Friday, May 13, 2011

Still in the Berkshires


We had a wonderful lunch yesterday at Once Upon a Table in Stockbridge after our Norman Rockwell/M. C. Escher day. About 75°, sitting outside under a bunch of flowering trees sipping iced tea and enjoying sandwiches with couscous as a side, a slight breeze blowing the puffy clouds around. So fabulous!

Today, May 10, we decided to try to find a mountain. There is a mountain—well, it’s what passes for a mountain in the east—called Mt. Greylock, one of the highest if not the highest in Massachusetts. 3,941 feet. No self-respecting westerner would dare to call THAT a mountain. A hill, maybe. 

Anyway, we wanted to go hiking there but after we finally figured out how to get to it—it was closed. It’s the middle of May, for goodness sakes! So we parked by the gate that closed the mountain to go for a short hike. Aside from getting totally screwed by the bugs—I HATE mosquitos!—it was so wet that we just gave up. We’ve already washed our shoes once, we really didn’t want to do it again.

What else could we do? Go back to North Adams, which we had driven through several times whilst (now that my son and his wife are living in Australia, I have to learn Aussie-isms) looking for Mt. Greylock, and have lunch. As it happens we picked from the AAA guide what turned out to be a great restaurant, the Freight Yard Pub. Randy had nachos—he had to see how they differ from Arizona nachos (not much). The only thing to write home about was the size of the nachos: they would have easily fed four people. Randy made a valiant try at finishing the dish but couldn’t quite do it. But it did mean that we had a very small dinner.
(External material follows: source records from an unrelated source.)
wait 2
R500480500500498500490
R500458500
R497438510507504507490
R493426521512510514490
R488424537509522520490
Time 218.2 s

There are several art galleries shown in North Adams, which by the way is MUCH larger than Adams. None of them were open. Most of the towns in this part of Massachusetts (also known, we were told, as Taxachusetts) were originally mill towns because of the water power available to them. The mills closed and many just rotted away but some took on a new life as art galleries or museums. Mass MoCA (Massachusetts Museum of Contemporary Art) is an erstwhile mill. We haven’t been there yet, but it is supposed to have an interior space that is as big as a football field and thus able to display art that cannot be displayed anywhere else.
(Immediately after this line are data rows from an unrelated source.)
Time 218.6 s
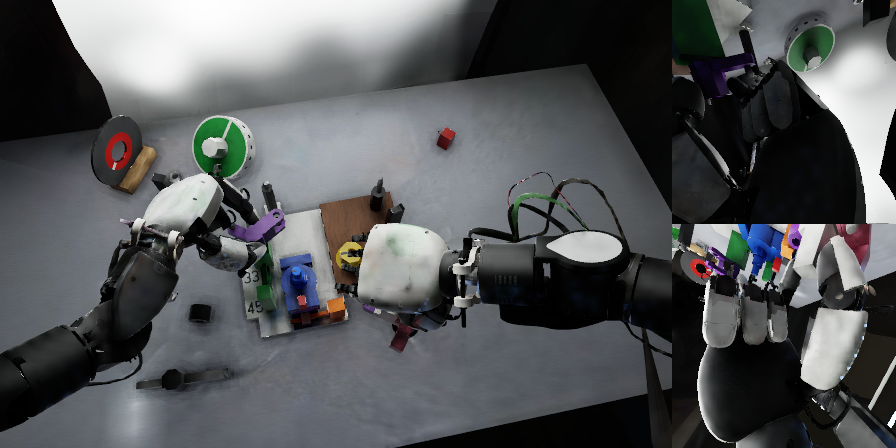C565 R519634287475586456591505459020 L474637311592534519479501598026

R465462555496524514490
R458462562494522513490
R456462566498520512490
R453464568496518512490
We went to what used to be called the Eclipse Mill, now the Eclipse Mill Art Gallery. Kind of sad but understandable in today’s economic climate that, although the galleries inside seemed to be alive, not a single one was open. We tried another gallery in downtown North Adams and it too was closed. Not permanently, apparently, but not open when we were there on a Tuesday mid-afternoon.

So, discouraged, we drove back to our “home” and tried to play tennis. Well, really, I just tried to hit the ball back to somewhere in the vicinity of where Randy was.